One-sentence Summary
The authors propose a quality-aware self-distillation method for vision-language model-based GUI grounding that replaces naive on-policy self-distillation with soft correctness-aware gating and teacher-probability scaling to dynamically down-weight unreliable coordinate-token teacher signals, thereby improving precise element localization in high-resolution screenshots.
Key Contributions
- This work introduces a quality-aware self-distillation framework for vision-language models in graphical user interface (GUI) grounding to stabilize coordinate-sensitive training when on-policy prefixes diverge from target regions.
- A soft correctness-aware gating mechanism evaluates spatial verifiability by checking whether teacher coordinate predictions can still complete into the ground-truth bounding box under student-generated prefixes, automatically down-weighting unreliable signals.
- Teacher-probability scaling operates as a lightweight calibration factor that dynamically adjusts gated supervision strength, establishing a direct training-time reliability criterion that leverages spatial verification instead of relying on indirect proxies such as entropy or perplexity.
Dataset
- Dataset composition and sources: The authors construct a dual-prompt dataset for GUI instruction tasks, pairing original user queries with corresponding interface screenshots.
- Subset details: Student prompts contain the raw GUI image alongside the original instruction or query. Teacher prompts mirror this structure but append a privileged hint to direct model attention.
- Data usage and processing: The paper uses these templates to structure model inputs. The authors deploy student prompts for baseline task execution and teacher prompts to deliver guided assistance during training or inference.
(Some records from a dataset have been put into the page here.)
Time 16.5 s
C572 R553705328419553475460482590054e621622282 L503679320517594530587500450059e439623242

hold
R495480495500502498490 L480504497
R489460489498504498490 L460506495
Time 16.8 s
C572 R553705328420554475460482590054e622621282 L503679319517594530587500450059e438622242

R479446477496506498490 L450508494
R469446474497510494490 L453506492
- Cropping and metadata strategy: The teacher hints explicitly note that the correct answer is located within a green rectangle. This indicates a region-based processing approach where the authors isolate or crop the relevant interface area using spatial metadata before feeding it to the model.
Experiment
Evaluated across six GUI grounding benchmarks using a Qwen3.5-9B backbone, the experimental pipeline validates a quality-aware self-distillation framework by systematically testing its core calibration mechanisms against established training paradigms. Main comparative trials demonstrate that the proposed method consistently surpasses supervised fine-tuning, reinforcement learning, and prior self-distillation approaches, while component analyses confirm that soft correctness-aware gating and teacher-probability scaling function as complementary filters that suppress inconsistent supervision and preserve valuable corrective feedback. Further sensitivity analyses reveal that carefully balancing coarse reliability gating with fine-grained probability weighting and coordinate-token strength optimizes cross-benchmark generalization. Ultimately, the results establish spatial verifiability and dynamic signal calibration as robust strategies for mitigating exposure bias and enhancing autoregressive coordinate prediction.
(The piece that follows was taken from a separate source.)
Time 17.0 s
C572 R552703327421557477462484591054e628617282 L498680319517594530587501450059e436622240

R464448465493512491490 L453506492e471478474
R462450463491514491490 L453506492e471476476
The proposed method, integrating soft correctness-aware gating and teacher-probability scaling, achieves the best macro-average accuracy across all evaluated GUI grounding benchmarks. While applying either component individually fails to provide consistent improvements over the baseline, their combination effectively calibrates teacher signals to enhance overall performance. The combined method achieves the highest average accuracy across all benchmarks. Individual components (gating or scaling alone) do not improve performance over the baseline. The proposed method outperforms the baseline on every single benchmark listed.
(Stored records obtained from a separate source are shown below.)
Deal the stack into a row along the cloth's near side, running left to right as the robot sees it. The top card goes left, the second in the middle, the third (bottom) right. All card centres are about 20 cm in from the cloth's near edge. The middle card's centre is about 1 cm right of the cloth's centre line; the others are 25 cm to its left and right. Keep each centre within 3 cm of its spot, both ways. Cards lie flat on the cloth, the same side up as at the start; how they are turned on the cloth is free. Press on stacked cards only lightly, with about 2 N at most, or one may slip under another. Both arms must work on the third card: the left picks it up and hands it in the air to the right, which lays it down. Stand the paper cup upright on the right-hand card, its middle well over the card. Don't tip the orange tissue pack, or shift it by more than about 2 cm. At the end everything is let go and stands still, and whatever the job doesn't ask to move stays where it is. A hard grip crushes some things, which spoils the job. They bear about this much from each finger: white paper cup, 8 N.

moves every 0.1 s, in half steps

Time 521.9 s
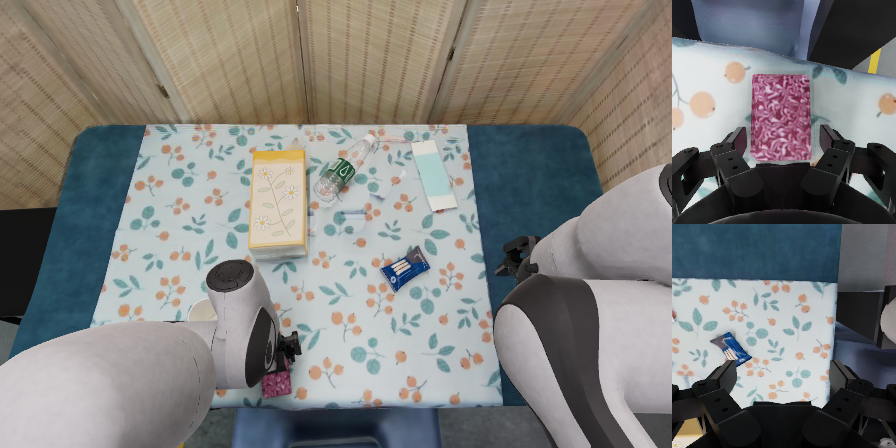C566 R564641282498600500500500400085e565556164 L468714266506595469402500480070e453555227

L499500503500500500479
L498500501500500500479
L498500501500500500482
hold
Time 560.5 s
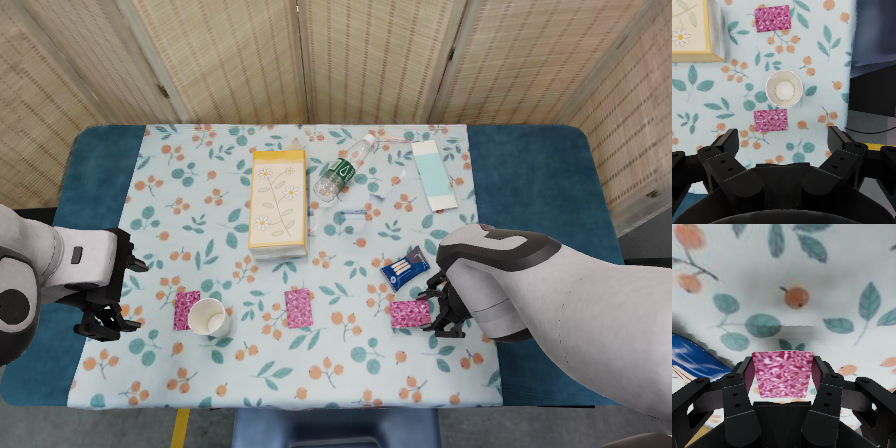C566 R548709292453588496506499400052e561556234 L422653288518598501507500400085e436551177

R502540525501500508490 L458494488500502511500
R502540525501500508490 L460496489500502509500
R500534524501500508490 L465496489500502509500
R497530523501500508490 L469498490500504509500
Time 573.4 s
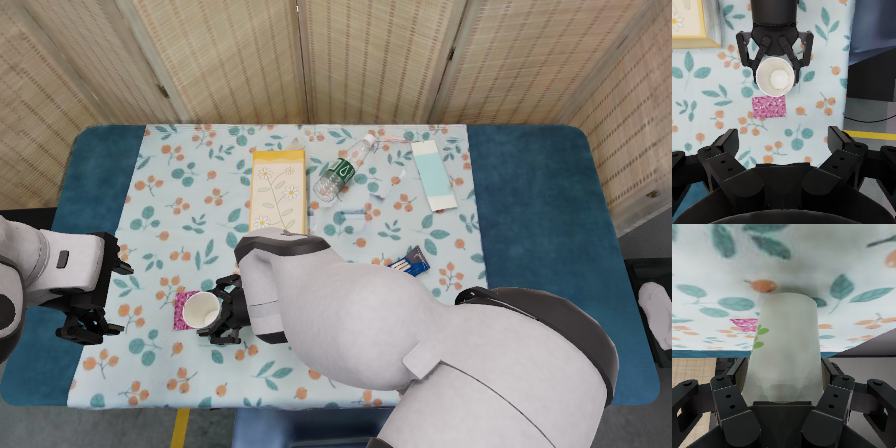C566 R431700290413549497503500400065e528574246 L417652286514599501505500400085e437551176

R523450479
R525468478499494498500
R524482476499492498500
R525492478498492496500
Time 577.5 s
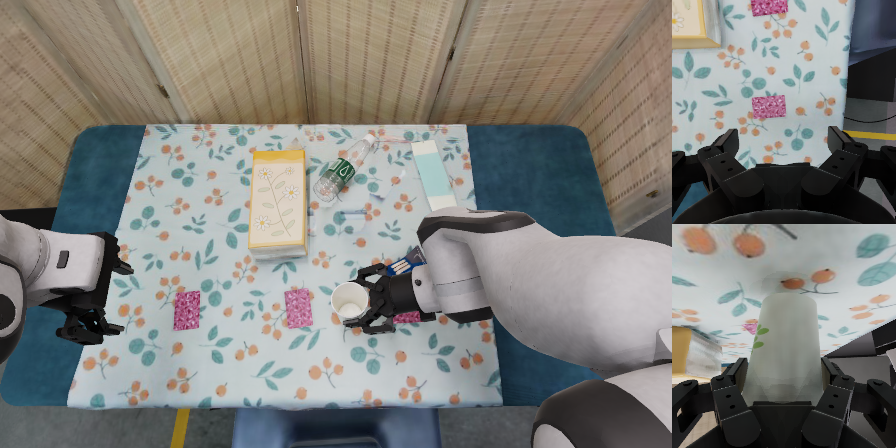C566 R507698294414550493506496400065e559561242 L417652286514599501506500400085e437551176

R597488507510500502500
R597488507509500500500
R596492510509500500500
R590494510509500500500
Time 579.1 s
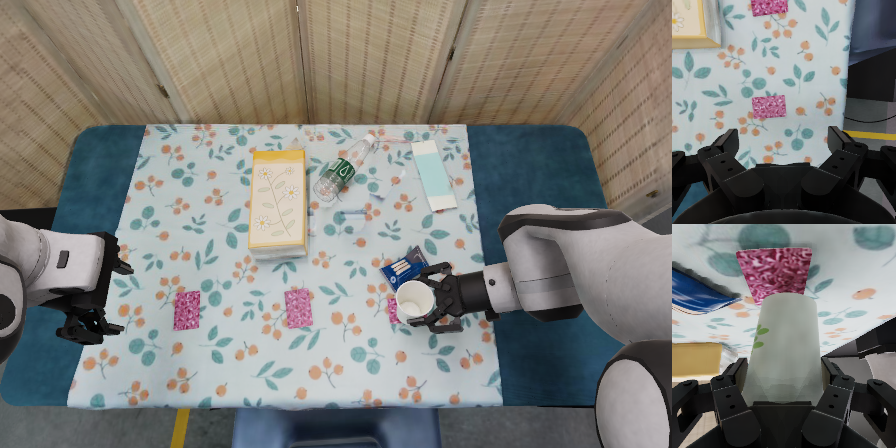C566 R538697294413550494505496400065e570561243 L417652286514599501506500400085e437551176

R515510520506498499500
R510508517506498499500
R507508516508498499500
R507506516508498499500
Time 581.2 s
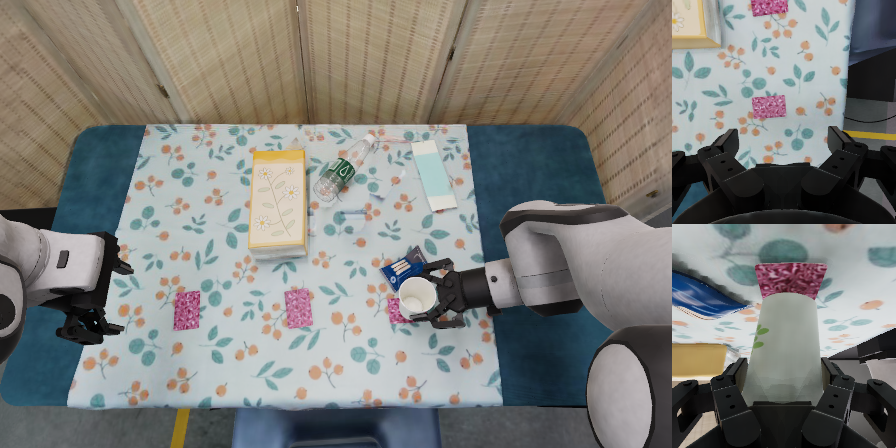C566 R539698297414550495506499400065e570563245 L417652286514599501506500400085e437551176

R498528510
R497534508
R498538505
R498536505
The authors evaluate their proposed quality-aware self-distillation method against several baselines, including GUI-SD and SFT, across six GUI grounding benchmarks. The results indicate that their method consistently achieves the highest performance on all individual datasets and the overall average macro-accuracy. This demonstrates that calibrating teacher signal reliability through soft gating and probability scaling effectively improves upon existing training strategies. The proposed method achieves the best performance across all six evaluated benchmarks, surpassing the strongest baseline, GUI-SD. The approach outperforms standard supervised fine-tuning and reinforcement learning baselines, highlighting the benefits of dense token-level supervision. Combining soft correctness-aware gating with teacher-probability scaling yields superior results compared to using either component in isolation.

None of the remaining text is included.